Inmitten dieser absoluten Einsamkeit wartet die Insel Desroches mit einer Überraschung auf: einem Fünfsterne-Hotel, Mitglied der Small Luxury Hotels of the World. Das am Strand zwischen Kokospalmen eingebettete Desroches Island Resort versteht sich als Hafen der Diskretion und des Friedens im Dienste seiner wohlhabenden Kundschaft. Es nennt eine private Landepiste sein eigen und empfängt in erster Linie inkognito reisende Staatsmänner und andere Berühmtheiten.
Das Leben im Schongang
Hier wird eine wunderbar angenehme Lebensart zelebriert. Unzählige Aufmerksamkeiten sind dazu bestimmt, den Aufenthalt erholsam zu machen. Bereits beim Check-in wird das Tempo vorgegeben und es ist selbstverständlich gemässigt. Inmitten erfrischender, mit einer exotischen Blüte geschmückter Kokosnussdrinks empfängt uns Haushofmeister Bernie mit seinem entwaffnenden Lächeln und typisch seychellischer Gelassenheit. Er erzählt von Desroches, diesem mitten im Indischen Ozean gelegenen Mikrokosmos mit seinen Naturschätzen und riesigen Landschildkröten und er macht seine Gäste auf das bemerkenswerte Umweltbewusstsein der Inselbewohner aufmerksam. Sämtliche Abfälle werden aus dem Wasser gefischt, Feuermachen und Fischen in der Lagune sind verboten, die Strände und 75 Prozent der Insel wurden unter Naturschutz gestellt. Ein guter und notwendiger Schritt, der in Zusammenarbeit mit der International Conservation Society (Internationale Naturschutzgesellschaft) unternommen wurde.

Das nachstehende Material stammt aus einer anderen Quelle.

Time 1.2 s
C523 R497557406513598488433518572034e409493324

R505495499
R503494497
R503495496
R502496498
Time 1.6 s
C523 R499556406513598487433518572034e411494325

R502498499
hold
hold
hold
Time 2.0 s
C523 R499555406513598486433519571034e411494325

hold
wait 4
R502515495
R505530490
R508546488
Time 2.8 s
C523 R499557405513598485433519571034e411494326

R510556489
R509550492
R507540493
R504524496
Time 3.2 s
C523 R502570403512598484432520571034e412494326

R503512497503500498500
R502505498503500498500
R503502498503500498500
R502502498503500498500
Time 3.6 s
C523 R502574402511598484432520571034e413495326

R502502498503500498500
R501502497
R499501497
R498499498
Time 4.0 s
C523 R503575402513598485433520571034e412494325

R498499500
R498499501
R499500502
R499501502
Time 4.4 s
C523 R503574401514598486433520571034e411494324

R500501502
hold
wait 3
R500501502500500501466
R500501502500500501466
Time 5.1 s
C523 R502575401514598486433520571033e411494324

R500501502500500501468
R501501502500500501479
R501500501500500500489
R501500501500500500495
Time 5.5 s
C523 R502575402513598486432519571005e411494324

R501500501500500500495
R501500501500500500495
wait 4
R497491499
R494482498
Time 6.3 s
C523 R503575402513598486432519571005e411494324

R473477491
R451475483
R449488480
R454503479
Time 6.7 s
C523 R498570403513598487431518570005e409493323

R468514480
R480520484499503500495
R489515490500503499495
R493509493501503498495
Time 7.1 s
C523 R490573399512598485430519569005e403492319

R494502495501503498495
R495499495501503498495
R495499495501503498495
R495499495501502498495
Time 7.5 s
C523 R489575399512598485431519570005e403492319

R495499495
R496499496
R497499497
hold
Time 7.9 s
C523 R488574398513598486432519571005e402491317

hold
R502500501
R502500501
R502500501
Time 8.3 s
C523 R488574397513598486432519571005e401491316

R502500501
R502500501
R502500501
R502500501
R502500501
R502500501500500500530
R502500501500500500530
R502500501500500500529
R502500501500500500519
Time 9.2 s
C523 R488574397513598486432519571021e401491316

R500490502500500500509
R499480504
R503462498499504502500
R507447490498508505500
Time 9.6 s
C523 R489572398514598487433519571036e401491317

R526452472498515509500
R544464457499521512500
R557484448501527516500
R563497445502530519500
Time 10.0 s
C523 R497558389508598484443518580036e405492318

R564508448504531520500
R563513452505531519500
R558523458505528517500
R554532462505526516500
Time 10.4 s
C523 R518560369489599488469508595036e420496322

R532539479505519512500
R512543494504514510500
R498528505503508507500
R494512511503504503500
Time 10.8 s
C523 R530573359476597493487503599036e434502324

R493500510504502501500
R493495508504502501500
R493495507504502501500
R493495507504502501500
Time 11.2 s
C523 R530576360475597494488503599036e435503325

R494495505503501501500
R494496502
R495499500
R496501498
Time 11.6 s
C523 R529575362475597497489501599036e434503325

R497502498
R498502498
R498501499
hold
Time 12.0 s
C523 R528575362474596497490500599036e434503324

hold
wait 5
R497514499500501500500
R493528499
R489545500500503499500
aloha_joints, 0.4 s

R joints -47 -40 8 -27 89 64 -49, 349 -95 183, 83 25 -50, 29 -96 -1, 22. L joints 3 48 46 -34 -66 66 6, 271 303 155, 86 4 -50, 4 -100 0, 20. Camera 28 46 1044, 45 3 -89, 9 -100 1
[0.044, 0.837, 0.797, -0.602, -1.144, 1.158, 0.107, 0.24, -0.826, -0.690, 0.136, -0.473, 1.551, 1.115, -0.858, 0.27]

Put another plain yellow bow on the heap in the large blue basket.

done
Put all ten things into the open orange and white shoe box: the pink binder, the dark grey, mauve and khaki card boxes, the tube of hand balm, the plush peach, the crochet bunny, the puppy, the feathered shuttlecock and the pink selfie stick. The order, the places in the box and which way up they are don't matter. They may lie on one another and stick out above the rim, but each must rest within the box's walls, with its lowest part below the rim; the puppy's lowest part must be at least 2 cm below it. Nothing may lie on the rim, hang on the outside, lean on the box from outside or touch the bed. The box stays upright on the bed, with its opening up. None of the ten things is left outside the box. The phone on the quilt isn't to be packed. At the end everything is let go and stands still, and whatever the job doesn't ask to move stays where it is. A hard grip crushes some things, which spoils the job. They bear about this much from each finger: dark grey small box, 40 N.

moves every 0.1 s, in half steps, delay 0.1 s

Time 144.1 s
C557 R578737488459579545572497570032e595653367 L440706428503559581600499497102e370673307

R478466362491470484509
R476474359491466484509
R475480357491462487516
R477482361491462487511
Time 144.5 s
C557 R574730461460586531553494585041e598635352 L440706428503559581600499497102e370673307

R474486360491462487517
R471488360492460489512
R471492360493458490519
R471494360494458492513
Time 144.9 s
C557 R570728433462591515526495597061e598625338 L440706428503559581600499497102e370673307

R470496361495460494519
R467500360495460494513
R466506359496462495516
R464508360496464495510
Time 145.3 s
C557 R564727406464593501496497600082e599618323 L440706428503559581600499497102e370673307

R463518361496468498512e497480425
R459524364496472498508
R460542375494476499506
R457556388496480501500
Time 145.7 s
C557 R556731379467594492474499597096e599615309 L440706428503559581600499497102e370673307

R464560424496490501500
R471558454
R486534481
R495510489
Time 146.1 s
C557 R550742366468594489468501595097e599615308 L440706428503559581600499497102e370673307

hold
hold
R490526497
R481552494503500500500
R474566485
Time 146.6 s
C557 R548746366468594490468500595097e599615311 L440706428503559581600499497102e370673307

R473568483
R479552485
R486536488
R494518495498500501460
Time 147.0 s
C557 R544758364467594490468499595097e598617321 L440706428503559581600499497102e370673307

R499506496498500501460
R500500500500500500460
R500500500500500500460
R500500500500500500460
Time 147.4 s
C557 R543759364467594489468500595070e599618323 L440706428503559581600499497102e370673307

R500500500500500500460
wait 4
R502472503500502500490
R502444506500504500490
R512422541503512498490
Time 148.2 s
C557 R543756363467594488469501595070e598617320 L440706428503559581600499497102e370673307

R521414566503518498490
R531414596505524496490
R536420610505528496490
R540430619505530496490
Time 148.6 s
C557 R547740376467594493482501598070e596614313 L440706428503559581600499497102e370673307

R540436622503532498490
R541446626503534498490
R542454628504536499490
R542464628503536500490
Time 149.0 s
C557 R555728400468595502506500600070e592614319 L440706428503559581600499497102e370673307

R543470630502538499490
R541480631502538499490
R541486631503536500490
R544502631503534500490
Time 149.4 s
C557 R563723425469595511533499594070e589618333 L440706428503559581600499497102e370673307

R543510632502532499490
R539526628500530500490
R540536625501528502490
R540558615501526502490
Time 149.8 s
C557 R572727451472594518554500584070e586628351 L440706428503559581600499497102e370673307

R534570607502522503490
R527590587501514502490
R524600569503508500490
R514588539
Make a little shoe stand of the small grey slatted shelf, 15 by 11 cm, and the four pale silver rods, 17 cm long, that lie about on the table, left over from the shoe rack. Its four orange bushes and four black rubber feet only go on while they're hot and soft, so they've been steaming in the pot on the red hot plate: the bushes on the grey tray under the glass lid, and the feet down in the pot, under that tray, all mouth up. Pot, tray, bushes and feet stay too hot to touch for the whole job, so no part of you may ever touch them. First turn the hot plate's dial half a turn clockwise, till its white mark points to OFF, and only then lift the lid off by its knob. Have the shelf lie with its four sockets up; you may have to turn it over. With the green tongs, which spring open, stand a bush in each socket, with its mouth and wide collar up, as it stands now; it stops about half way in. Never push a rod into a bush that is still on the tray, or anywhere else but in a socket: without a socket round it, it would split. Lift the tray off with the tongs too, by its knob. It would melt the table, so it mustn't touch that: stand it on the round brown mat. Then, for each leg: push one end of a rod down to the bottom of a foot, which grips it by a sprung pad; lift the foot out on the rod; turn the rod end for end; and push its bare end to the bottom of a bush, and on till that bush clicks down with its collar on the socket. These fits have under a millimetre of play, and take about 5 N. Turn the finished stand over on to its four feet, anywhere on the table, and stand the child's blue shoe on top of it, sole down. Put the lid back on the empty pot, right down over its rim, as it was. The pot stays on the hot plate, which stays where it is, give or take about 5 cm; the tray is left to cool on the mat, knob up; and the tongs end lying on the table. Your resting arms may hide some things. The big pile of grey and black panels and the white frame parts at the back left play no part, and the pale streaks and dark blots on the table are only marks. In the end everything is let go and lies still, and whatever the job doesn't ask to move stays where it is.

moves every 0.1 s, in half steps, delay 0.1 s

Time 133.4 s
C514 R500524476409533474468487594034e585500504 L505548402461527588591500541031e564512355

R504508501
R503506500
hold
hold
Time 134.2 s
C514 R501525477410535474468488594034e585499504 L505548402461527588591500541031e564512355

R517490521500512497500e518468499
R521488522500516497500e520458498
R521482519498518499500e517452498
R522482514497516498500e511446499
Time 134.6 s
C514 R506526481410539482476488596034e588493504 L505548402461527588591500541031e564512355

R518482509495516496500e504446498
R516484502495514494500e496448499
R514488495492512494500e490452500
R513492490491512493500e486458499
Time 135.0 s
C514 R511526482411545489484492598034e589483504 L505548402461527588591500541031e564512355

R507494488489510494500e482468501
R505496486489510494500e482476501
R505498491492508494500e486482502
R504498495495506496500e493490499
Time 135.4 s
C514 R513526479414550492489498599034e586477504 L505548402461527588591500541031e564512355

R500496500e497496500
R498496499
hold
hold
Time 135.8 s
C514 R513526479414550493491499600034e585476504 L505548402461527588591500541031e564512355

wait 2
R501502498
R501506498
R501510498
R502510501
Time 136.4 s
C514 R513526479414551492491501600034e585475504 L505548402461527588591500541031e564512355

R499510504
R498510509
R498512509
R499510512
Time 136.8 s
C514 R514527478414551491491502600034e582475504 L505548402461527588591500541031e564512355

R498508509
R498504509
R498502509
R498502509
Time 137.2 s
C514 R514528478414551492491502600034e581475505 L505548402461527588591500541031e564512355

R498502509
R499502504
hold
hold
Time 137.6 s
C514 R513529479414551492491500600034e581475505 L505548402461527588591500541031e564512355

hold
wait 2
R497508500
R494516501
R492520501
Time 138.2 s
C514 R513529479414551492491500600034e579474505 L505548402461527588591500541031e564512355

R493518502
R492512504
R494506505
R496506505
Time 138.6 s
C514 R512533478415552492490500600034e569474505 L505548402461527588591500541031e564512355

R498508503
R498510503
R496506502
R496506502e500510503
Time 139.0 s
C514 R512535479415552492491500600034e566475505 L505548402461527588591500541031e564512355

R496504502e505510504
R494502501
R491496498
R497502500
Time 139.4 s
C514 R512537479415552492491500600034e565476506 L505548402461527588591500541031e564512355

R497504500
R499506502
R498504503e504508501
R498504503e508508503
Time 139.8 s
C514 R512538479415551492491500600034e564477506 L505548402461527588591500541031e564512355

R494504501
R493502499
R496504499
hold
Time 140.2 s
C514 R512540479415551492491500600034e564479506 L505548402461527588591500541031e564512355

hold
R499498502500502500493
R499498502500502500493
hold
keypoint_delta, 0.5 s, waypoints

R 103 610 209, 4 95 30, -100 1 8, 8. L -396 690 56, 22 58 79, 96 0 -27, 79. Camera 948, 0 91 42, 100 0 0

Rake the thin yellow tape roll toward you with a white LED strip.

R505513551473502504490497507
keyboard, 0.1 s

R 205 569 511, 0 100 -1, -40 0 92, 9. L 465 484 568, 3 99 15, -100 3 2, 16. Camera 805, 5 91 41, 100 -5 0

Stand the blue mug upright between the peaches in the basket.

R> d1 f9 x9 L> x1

Nach dieser kurzen Einführung kann die Freizeit für den Rest des Aufenthalts nach eigenem Ermessen gestaltet werden. Zur Hauptsache besteht sie aus Dolce Farniente sowie aus Sonnen- und Meerwasserbädern, die durch Tauchgänge, Fischen auf offenem Meer, Tennispartien und Relaxen im Spa unter den Händen von erfahrenen balinesischen Experten unterbrochen werden.
Luxus extrem
Was wäre ein solches Paradies ohne Gaumenfreuden? Das Desroches Island Resort kann stolz auf seine göttliche Karte verweisen. Nach dem Sonnenuntergang bei einem Punsch mit Seychellen-Rum Takamaka kann sich der Gast an fein gewürztem Schweinefleisch auf indische Art, geräuchertem Marlin oder gegrilltem Tintenfisch ergötzen und passend zum jeweiligen Gericht einen Château Margaux Palmer, einen Pommerol 1996 oder einen Château La Conseillante geniessen. Und was schmeckt besser zum Nougat-Eis oder den pochierten Birnen als ein Chandon Brut Impérial oder ein Bollinger Spéciale Cuvée?
Falls für den Abend keine äquatoriale Störung erwartet wird, kann man sogar am Strand tafeln und das Mahl im Schein der Kerzen zu sich nehmen. Welch ein Genuss! Wer könnte da widerstehen!
Nach einer ruhigen Nacht in einem bequemen Bett aus Zedernholz gehen wir am Ende dieser Kreuzfahrt durch die Amiranten an Bord unserer treuen Sea Wake und nehmen Kurs auf Banc Africain und seine kleinen Eilande, die wie surrealistische Sandanhäufungen inmitten eines immensen Atolls wirken. Jetzt geht es nur noch darum, dieses unglaubliche Gefühl der Abgeschiedenheit inmitten des Indischen Ozeans bis zum Ende zu geniessen – ein unschätzbarer Luxus in unserer Welt der totalen Kommunikation.